PEBBLE BEACH, Calif. — U.S. Open champion Wyndham Clark had an unforgettable spherical at hallowed Pebble Seaside when every part went his approach and each putt appeared to go in. It gave him the course file Saturday with a 12-under 60.
It additionally could be sufficient to provide him one other massive title and $3.6 million with out hitting one other shot on the AT&T Pebble Seaside Professional-Am.
Clark was inches away from a sub-60 spherical on a chilly, soggy course, a efficiency so exceptional it was 9 pictures higher than the sector common. He made 5 putts from 25 toes or longer. He made bogey with maybe his greatest putt of the day after hitting a chip left-handed.
He completed one shot forward of Ludvig Åberg, who missed an extended eagle putt of his personal on the par-5 18th gap and shot 67.
And now it is as much as Mom Nature, with rain and wind gusts probably cutting the signature event to 54 holes, which might give Clark the win.
Dustin Johnson was the final participant to win Pebble Seaside over 54 holes in 2009. Payne Stewart was the final participant to win over 54 holes at Pebble Seaside with a birdie on his final gap Saturday in 1999.
“I undoubtedly considered it final night time and this morning with everybody saying how unhealthy the climate’s going to be,” Clark mentioned. “You have to have that mentality that as we speak’s the final day so attempt to go for broke. With that mentioned, that is very uncommon that we now have 54 holes, so I wasn’t banking on that and I am nonetheless not banking on it.”
Moreover, as soon as the putts began falling, his thoughts was largely clean aside from making birdie, together with two eagles on the entrance 9.
“I used to be simply, ‘See ball, hit ball, attempt to hit it the place I needed to.’ I actually had a very good really feel on the greens,” Clark mentioned. “So in my thoughts I used to be like, ‘All proper, let’s simply get us to the place we’re placing,’ as a result of the outlet appeared like a bucket as we speak.”
And it was. Clark made 190 toes of putts — from the 40-foot vary for eagles on Nos. 2 and 6. And after that second eagle, he ran off 5 straight birdies, together with a 30-footer on the powerful eighth gap and a 25-footer on No. 9.
He was 10 below via 11 holes, and a 59 was behind Clark’s thoughts. After which he made his solely bogey, and even that felt like a win.
He got here out of his tee shot on the par-3 twelfth right into a plugged lie in a bunker, nonetheless some 40 yards to the outlet. He may solely managed to cut that out to the collar of the tough in one other bunker, the ball effectively above his toes. Clark finally selected to invert a wedge to go left-handed, the ball squirting throughout the inexperienced into the primary reduce about 25 toes away.
A double bogey was doubtless. A triple bogey was attainable. He holed it for bogey, after which adopted with two extra birdies and was again on observe.
“Truthfully, of any of the putts as we speak that I used to be not likely attempting to make it was that one,” Clark mentioned. “I actually was simply targeted on my pace and simply attempting to get it down there, two putt, get the double, go to the subsequent gap and transfer on.
“For that to go in, it was like, ‘All proper, man, I am sizzling.'”

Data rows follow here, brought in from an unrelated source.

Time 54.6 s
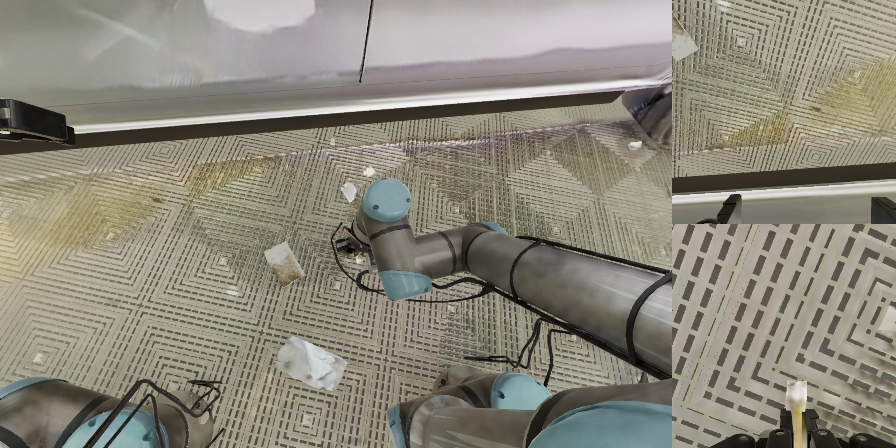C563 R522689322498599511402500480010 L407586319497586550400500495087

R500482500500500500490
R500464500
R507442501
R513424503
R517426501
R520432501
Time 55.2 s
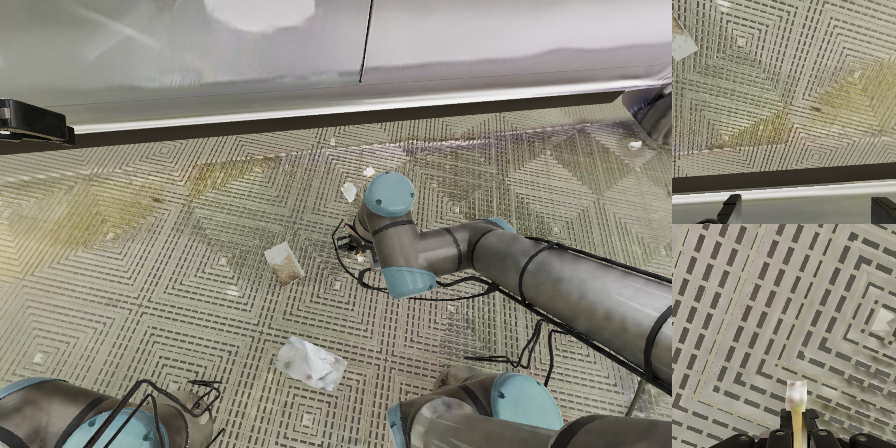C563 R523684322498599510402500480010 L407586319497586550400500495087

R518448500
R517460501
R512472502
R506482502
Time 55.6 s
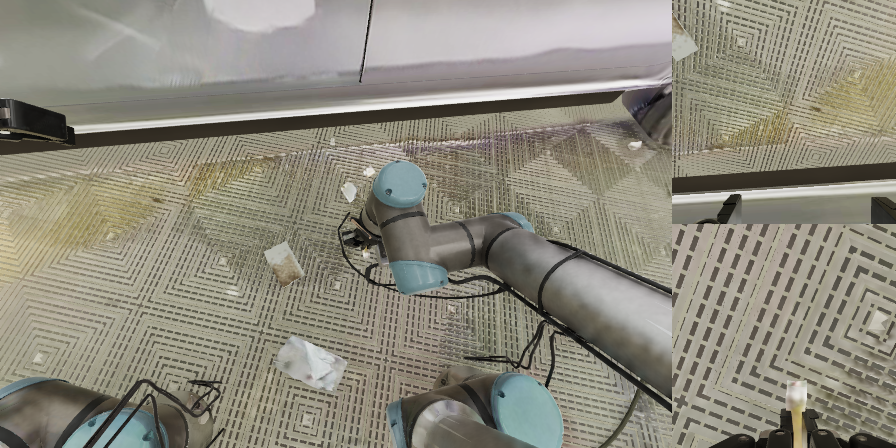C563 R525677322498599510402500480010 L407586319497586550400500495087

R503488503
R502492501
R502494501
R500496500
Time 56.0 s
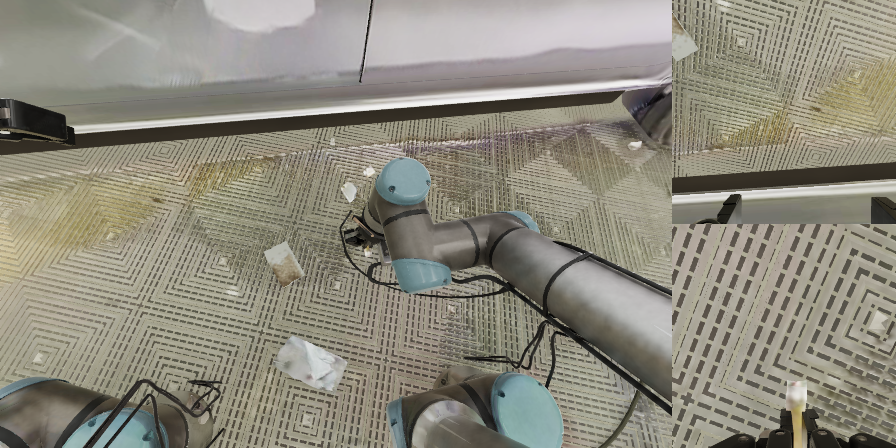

Clark knew this was his day when his drive on the sixteenth went into the deep, soggy tough. Simply his luck, it was proper in entrance of the place an animal had been burrowing, giving him a free drop and a clear lie. And the greens have been so tender he may take lifeless purpose at a again pin. He hit that to 10 toes behind the outlet, and the downhill birdie putt was one flip brief.
On the par-3 seventeenth, his 15-foot birdie putt stopped an inch in entrance of the cup. His 25-foot eagle putt for 59 on the ultimate gap additionally was brief by just a few inches.
Irrespective of. His 60 beat by two the match file held by 4 gamers, and by one shot it beat the course file held by Hurly Long of Germany when he performed the Carmel Cup in 2017 with Texas Tech.
The PGA Tour counts information when gamers are capable of elevate, clear and place their golf balls within the brief grass. The European tour doesn’t.
Aberg, who missed a 2-foot par putt at Spyglass Hill on Thursday, has performed bogey-free for 2 days at Pebble Seaside. He had his probabilities to catch Clark, lacking birdie putts of 10 toes on the par-5 14th and 6 toes on the sixteenth.
Matthieu Pavon of France, a winner final week at Torrey Pines, birdied his final gap for a 66 and was alone in third place.
Scottie Scheffler, who began in a three-way share of the lead, shot 70 and was 4 pictures behind.
Data from The Related Press was used on this report.